Letterman is another show host who continues to kick around. Now, he hosts “My Next Guest Needs No Introduction with David Letterman.” He interviews conversationally with famous people in various settings, like studios, theatres, hotels, and homes, during golf and walking around.
From the late 1980s until about 1998, I recorded on VHS, every single Late Night with David Letterman episode. I would binge-watch (yes, before the term was coined) the full week on Friday, Saturday, or Sunday night.
While Leno was a particularly good stand-up comedian, he never could touch Letterman with interviews or follies, like throwing watermelons off the roof, wearing a Velcro suit to try to stick to a wall, or looking comfortable shooting baskets with an NBA player. Leno was never quite cool.
There is a particular skill to hosting a late-night talk show. Just watch the guest hosts when Fallon, Kimmell, Letterman, Carson or Leno take vacations. Or go back and look at Letterman’s final few years. He slowed enough to kill his rhythm. But as the host of, “My Next Guest Needs…” he is fine. It has a different tempo, pace, and rhythm. But make no mistake, each of the hosts has developed a skill to a sharp knife edge.
Fallon gets cut back
Jimmy Fallon is an incredibly talented comedian. His impressionism is at the next level (whatever that means). But his interview skills are weak. Fallon compensates for weak interview skills by pantomiming behind the desk, “That’s what I am talking about, right there,” he has yelled too many times. Or his fake laughter. Sometimes, he makes the show about himself. For a guy who can make an impression on just about anyone, it is odd that he cannot come across as more genuine as a show host.

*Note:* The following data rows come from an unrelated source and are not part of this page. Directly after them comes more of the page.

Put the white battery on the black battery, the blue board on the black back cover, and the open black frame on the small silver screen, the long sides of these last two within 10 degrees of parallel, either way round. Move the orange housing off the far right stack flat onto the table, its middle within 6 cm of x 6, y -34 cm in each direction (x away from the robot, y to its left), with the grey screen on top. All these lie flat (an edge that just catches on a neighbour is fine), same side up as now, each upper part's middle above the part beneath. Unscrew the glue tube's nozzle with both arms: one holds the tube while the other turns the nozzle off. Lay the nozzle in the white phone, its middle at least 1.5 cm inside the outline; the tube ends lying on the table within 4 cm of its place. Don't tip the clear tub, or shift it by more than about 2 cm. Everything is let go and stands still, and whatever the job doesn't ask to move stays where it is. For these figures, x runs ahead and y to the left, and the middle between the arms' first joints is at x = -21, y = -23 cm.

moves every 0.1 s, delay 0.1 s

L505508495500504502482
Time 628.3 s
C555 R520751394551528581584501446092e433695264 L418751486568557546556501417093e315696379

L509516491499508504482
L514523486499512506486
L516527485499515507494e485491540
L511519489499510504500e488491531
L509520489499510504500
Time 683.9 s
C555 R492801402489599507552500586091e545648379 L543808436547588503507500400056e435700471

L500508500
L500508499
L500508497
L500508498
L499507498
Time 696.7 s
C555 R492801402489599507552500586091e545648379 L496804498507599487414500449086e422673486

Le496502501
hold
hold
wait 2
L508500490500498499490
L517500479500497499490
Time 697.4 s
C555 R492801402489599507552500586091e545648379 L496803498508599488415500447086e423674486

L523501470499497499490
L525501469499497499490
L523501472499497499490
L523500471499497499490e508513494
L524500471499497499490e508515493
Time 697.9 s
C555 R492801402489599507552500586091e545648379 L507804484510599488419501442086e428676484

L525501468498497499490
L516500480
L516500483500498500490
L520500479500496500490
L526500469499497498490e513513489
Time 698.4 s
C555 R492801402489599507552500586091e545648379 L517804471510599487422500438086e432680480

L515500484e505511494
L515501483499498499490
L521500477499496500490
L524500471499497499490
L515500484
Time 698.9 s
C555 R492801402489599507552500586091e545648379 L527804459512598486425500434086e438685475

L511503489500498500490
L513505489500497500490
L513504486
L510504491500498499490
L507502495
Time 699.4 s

Arsenio Hall suffered the very same fate. Poor ratings because he was never genuine.
Fallon’s ratings continue to drop. He is fourth behind Kimmell, Colbert and Greg Gutfeld — hey the Republicans need their comedic outlet too.
Conan O’Brien should have never been let go. He deserves Fallon’s spot. Craig Ferguson should replace Seth Myers if he accepts it.
Here, I am predicting rain, not building an ark, but that is NBC, ABC and CBS’s problem, as is YouTube.
Build an ark, boys. It has never been easy.
My father would have tsk’d Fallon, ha-ha’d at Colbert and appreciated Kimmell’s interview skills, but he would throw his head back and bark-laugh at Stewart and O’Brien, to be sure.
The late-night lineup should be:
Stewart, Kimmell, O’Brien, Colbert, and Ferguson.
A high tide brings the fish closer to the shore (I just made that up, tsk, tsk).